Celle-ci pianote rapidement sur son ordinateur et progressivement, une harmonie de sonneries raisonne dans la salle.

- Vous n'avez qu'à entrer votre nom et prénom dans le lien envoyé et vous obtiendrez une couleur. Si vous obtenez la couleur bleu, cherchez l'autre personne qui l'a également obtenue, car c'est votre paire ! s'exclame le directeur avec un peu trop d'entrain.

C'est vraiment la pire idée : tout le monde se met peu à peu à s'agiter, en criant et en courant entre les rangs, à la recherche de sa moitié.

« Gaspard de Montesson — Jaune »

Gaspard lève la tête, ne savant pas par quel moyen trouver sa paire. Dans tout ce chahut, il décide tout de même de guetter les écrans de téléphone des personnes assises devant lui. Il a une vue de haut, lui qui est assis un peu plus en hauteur.

Rouge, rose, marron, mais pas de jaune.

Soudain, son œil est attiré par un écran jaune pétant, sur la rangée d'en bas à gauche.
La personne qui tient le petit poussin est une brune aux cheveux bouclés. Elle est de dos donc Gaspard n'a aucune idée de ce à quoi elle ressemble. La jeune fille est assise à côté d'une autre qui est déjà retournée, aux aguets pour sa copine.
Soudain, son regard pétillant croise celui du garçon.
Elle se tourne en vitesse et tapote l'épaule de la brunette. Elle pointe ensuite le doigt vers Gaspard, qui se sent rougir contre son gré.
La bouclette se tourne vers Gaspard, en manquant de se cogner le coude contre le siège trop étroit.

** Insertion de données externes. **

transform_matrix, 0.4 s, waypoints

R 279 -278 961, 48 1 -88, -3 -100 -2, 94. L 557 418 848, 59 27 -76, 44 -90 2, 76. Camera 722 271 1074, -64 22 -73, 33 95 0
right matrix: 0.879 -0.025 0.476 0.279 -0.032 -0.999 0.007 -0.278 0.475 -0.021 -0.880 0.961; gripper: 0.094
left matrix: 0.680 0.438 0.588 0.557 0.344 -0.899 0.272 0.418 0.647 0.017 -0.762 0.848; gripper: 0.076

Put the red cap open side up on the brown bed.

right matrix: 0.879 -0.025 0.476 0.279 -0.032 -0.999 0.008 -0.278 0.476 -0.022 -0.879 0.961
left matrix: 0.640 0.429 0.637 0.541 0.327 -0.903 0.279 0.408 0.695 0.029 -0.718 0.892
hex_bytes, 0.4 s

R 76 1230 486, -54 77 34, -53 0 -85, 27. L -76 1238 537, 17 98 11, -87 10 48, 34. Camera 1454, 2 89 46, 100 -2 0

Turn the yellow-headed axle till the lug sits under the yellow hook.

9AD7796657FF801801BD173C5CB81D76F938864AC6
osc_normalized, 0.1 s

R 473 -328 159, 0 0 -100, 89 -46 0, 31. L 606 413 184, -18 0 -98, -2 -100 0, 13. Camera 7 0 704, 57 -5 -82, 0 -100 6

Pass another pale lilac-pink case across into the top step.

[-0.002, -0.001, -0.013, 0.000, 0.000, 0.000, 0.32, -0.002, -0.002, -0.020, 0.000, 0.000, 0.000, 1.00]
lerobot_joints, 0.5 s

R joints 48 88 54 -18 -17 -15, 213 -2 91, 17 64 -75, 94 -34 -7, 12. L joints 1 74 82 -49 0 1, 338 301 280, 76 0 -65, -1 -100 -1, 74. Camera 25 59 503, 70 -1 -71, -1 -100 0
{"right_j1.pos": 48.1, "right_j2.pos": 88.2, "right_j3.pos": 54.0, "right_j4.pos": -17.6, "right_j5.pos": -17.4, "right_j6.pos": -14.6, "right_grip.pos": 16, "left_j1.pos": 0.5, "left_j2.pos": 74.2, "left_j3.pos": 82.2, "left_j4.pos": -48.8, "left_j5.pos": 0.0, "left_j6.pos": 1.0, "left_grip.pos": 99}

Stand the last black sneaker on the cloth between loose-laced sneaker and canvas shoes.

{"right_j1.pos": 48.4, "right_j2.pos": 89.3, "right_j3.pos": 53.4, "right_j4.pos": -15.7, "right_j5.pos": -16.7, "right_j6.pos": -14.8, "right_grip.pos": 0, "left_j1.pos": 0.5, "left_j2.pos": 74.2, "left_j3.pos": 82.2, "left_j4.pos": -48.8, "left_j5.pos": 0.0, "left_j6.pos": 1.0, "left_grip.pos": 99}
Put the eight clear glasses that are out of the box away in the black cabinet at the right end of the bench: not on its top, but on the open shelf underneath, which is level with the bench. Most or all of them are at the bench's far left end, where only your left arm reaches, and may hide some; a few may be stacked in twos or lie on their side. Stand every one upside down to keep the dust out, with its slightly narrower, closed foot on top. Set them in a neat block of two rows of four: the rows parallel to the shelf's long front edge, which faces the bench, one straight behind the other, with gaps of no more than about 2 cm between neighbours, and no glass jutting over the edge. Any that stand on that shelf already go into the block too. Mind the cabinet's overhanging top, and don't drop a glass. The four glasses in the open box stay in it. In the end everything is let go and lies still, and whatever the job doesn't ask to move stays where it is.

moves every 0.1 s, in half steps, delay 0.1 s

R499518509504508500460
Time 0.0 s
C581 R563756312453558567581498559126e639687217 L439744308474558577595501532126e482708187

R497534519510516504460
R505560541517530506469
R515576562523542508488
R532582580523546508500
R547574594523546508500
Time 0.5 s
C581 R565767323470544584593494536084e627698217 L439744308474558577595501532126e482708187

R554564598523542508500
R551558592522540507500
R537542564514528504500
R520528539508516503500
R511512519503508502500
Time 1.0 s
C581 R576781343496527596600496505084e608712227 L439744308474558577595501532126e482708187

Son teint hâlé contraste avec ses yeux verts et ses boucles couleur caramel. En fait, ce n'est pas vraiment une brunette, remarque Gaspard. Elle a de long cils et des lèvres roses qui perfectionnent son visage angélique. Elle est jolie, pense Gaspard.

Puis la jeune fille grimace en faisant la moue avant de se tourner, dos à Gaspard.
Celui-ci émet un léger mouvement de tête en arrière en grimaçant à son tour. C'est quoi son problème à celle-là ?

Mais parce que Gaspard en a marre de se faire humilier depuis qu'il est arrivé, il se lève et traverse la rangée entière en enjambant les paires de jambes sur son chemin. Il a même dû donner quelques coups de pieds pour arriver au bout.
Les deux filles sont penchées au-dessus du téléphone de l'autre brunette (enfin la seule brunette en réalité) . Elles tentent tant bien que mal d'entrer les coordonnées de la jeune femme, celle qui n'a toujours pas de couleur à son nom.

Gaspard pose brusquement sa main sur l'épaule de la brune, qui se retourne dans un sursaut.
Mince, il ne s'attendait pas à ce que sa poigne soit aussi franche.
La fille baisse le regard vers la main du jeune homme, qui la retire lentement. Sa copine lève elle aussi les yeux vers le mètre quatre-vingt-trois devant elles.

- C'est par là-bas l'Egypte, dit la petite brune en pointant la porte du doigt.

Ok, méga raciste, heureusement que Gaspard n'est ni égyptien ou d'une autre ethnie.

Sa copine lui frappe l'épaule et hausse les sourcils, dans l'attente d'une réponse du garçon.
Elle sait qui il est, c'est Gaspard de Montesson, son binôme de l'année.

- Ouais, bah j'irai peut-être un de ces quatre. Pour l'instant, je cherche ma tutrice, répond le garçon sans hésiter malgré un accent extrêmement cassé.

Victoria se lève et lui tend la main.

- Victoria Sloan, ta tutrice. Comment ça va Gaspard ?

Gaspard fronce les sourcils avant de comprendre qu'elle vient de prononcer son nom. Elle l'a tellement mal prononcé qu'il en a senti ses poils s'hérisser. Il serre tout de même sa main.

- Bien. Comment tu connais mon nom ?

Elle lâche sa main et prend son sac, posé sur la chaise en bois.

- Oh mais je sais tout. D'ailleurs, je file aux toilettes !

Après quoi, elle passe à côté de lui en dévalant les escaliers, laissant Gaspard et Alizé l'observer d'en haut.